Before streetlights, home lighting, and late-night diners made it possible for humans to work, eat, and hang out late into the night, people used to sleep in two discrete chunks. They’d go to bed about two hours after dusk, wake up in the wee hours of the morning for an hour or two, then sleep again. Some would use this time to chat with family members or read a bit. Many others had sex. According to the BBC, a French medical manual from the 1500s counseled couples to have sex “after the first sleep” instead of at night after a full day of work because “they have more enjoyment” and “do it better” after resting. A now-famous study in 1992 found that human participants who spent the majority of their days in darkness naturally fell into sleep cycles that comprised two four-hour periods, separated by a one to two–hour period, just like their forbearers. Post-sleep sex, or morning sex, may be a time-honored human tradition.

Of course, many people still do have morning sex. In a recent Superdrug survey of 2,000 Brits, Sunday at 9 a.m. turned out to be the most-desired time for intercourse. “I’m not at all surprised that Sunday mornings are such a popular slot for sexiness,” a Superdrug representative told the Daily Mail. “People are relaxed and have more time on their hands.”  Night sex might be easier to finagle for single people, who are more likely to do it after a date, a party, or getting loosened up with alcohol, but one friend told me she finds clear-headed morning sex a better indicator of physical compatibility. Depending on the person and degree of intoxication, sobered-up morning sex usually means better sexual performance, too.

There hasn’t yet been any scientific research that proves morning sex is more pleasurable, but sex-hormone levels do fluctuate throughout the day. Most men experience their highest levels of testosterone, a hormone associated with sexual arousal, in the morning; some researchers have likened this to men having a period every day. A small 2003 study found that female participants reached their peak estrogen levels between 6 and 9 a.m., and research suggests that estrogen, which also peaks during a woman’s monthly fertile period, makes women want to have sex.

Then again, women in the 1982 sex-schedule study recorded significantly more orgasms between noon and midnight than between midnight and 11 a.m. With no hard evidence—but plenty of anecdotes from colleagues who balked at the thesis of this blog post due to the specters of morning breath and “morning face”—I propose that self-consciousness may be one of the biggest inhibitors of morning sex and morngasms. No excuses, people—everyone’s got time to pick off the eye boogers and swish a little water around before making out. (Zeynep Yenisey at Maxim recommends showering, putting on deodorant, and checking your hair before morning sex, but unless you’re planning to have sex at an a.m. black-tie gala, that seems a bit much.)

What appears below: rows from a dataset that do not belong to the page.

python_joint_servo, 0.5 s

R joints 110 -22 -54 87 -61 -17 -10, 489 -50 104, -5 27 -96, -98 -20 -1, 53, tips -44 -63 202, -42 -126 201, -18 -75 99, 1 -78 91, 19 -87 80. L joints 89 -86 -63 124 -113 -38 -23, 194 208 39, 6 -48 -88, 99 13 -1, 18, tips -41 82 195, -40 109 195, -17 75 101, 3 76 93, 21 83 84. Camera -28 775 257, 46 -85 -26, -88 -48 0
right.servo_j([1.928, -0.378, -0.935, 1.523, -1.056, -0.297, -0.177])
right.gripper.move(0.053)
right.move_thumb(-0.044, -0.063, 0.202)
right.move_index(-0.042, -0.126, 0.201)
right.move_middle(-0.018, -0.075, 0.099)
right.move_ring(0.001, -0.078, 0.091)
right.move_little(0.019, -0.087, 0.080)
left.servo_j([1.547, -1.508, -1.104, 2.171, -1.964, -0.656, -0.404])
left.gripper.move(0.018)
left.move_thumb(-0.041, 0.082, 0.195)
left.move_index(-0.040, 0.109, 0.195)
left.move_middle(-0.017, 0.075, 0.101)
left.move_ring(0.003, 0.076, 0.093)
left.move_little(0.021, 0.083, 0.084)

The other main obstacle to morning sex—a job—is tougher to get over. Yes, if you want to have weekday morning sex, you’ll have to get up earlier. But don’t sleep on the aesthetic benefits of doing sex things at dawn. At night, participants must find a warm, not-too-bright lighting solution or be left fumbling in the dark. In the morning, flush with the joy of waking up next to a person they like enough to sleep with, they can let gentle sunbeams do the work. I can hardly think of a better way to greet the day.